Search code examples
pythongroup-byrolling-sum

How to do rolling sum with conditional window criteria on different index levels in Python


I want to do a rolling sum based on different levels of the index but am struggling to make it a reality. Instead of explaining the problem am giving below the demo input and desired output along with the kind of insights am looking for.

So I have multiple brands and each of their sales of various item categories in different year month day grouped by as below. What I want is a dynamic rolling sum at each day level, rolled over a window on Year as asked.

for eg, if someone asks

Demo question 1) Till a certain day(not including that day) what were their last 2 years' sales of that particular category for that particular brand.

I need to be able to answer this for every single day i.e every single row should have a number as shown in Table 2.0.

I want to be able to code in such a way that if the question changes from 2 years to 3 years I just need to change a number. I also need to do the same thing at the month's level.

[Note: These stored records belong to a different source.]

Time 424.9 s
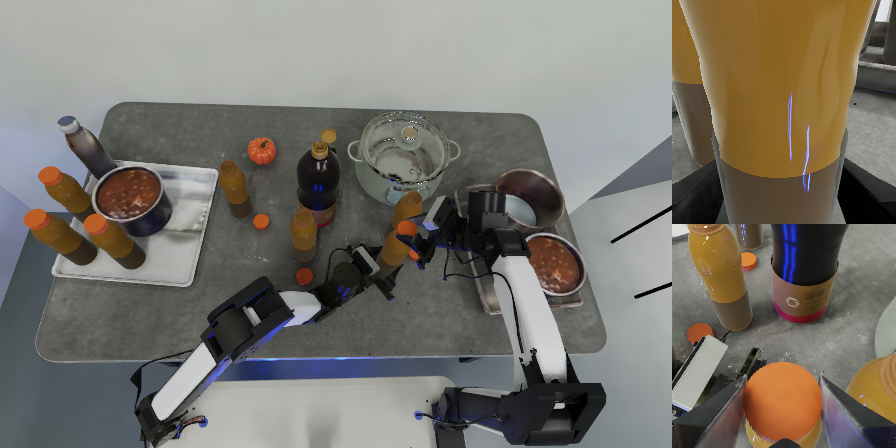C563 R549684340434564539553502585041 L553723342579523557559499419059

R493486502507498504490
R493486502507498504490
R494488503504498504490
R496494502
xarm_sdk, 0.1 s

demo question 2) Till a certain day(not including that day) what was their last 3 months' sale of that particular category for that particular year for that particular brand.

Below is demo input

The tables are grouped by brand,category,year,month,day and sum of sales from a master table which had all the info and sales at hour level each day

Table 1.0

Brand Category Year Month Day Sales
ABC Big Appliances 2021 9 3 0
Clothing 2021 9 2 0
Electronics 2020 10 18 2
Utensils 2020 10 18 0
2021 9 2 4
3 0
XYZ Big Appliances 2012 4 29 7
2013 4 7 6
Clothing 2012 4 29 3
Electronics 2013 4 9 1
27 2
5 4 5
2015 4 27 7
5 2 2
Fans 2013 4 14 4
5 4 0
2015 4 18 1
5 17 11
2016 4 12 18
Furniture 2012 5 4 1
8 6
20 4
2013 4 5 1
7 8
9 2
2015 4 18 12
27 15
5 2 4
17 3
Musical-inst 2012 5 18 10
2013 4 5 6
2015 4 16 10
18 0
2016 4 12 1
16 13
Utencils 2012 5 8 2
2016 4 16 3
18 2
2017 4 12 13

Below is desired output for demo question 1 based on the demo table(last 2 years cumsum not including that day)

Table 2.0

Brand Category Year Month Day Sales Conditional Cumsum(till last 2 years)
ABC Big Appliances 2021 9 3 0 0
Clothing 2021 9 2 0 0
Electronics 2020 10 18 2 0
Utensils 2020 10 18 0 0
2021 9 2 4 0
3 0 4
XYZ Big Appliances 2012 4 29 7 0
2013 4 7 6 7
Clothing 2012 4 29 3 0
Electronics 2013 4 9 1 0
27 2 1
5 4 5 3
2015 4 27 7 8
5 2 2 15
Fans 2013 4 14 4 0
5 4 0 4
2015 4 18 1 4
5 17 11 5
2016 4 12 18 12
Furniture 2012 5 4 1 0
8 6 1
20 4 7
2013 4 5 1 11
7 8 12
9 2 20
2015 4 18 12 11
27 15 23
5 2 4 38
17 3 42
Musical-inst 2012 5 18 10 0
2013 4 5 6 10
2015 4 16 10 6
18 0 16
2016 4 12 1 10
16 13 11
Utencils 2012 5 8 2 0
2016 4 16 3 0
18 2 3
2017 4 12 13 5

End thoughts:

The idea is to basically do a rolling window over year column maintaining the 2 years span criteria and keep on summing the sales figures.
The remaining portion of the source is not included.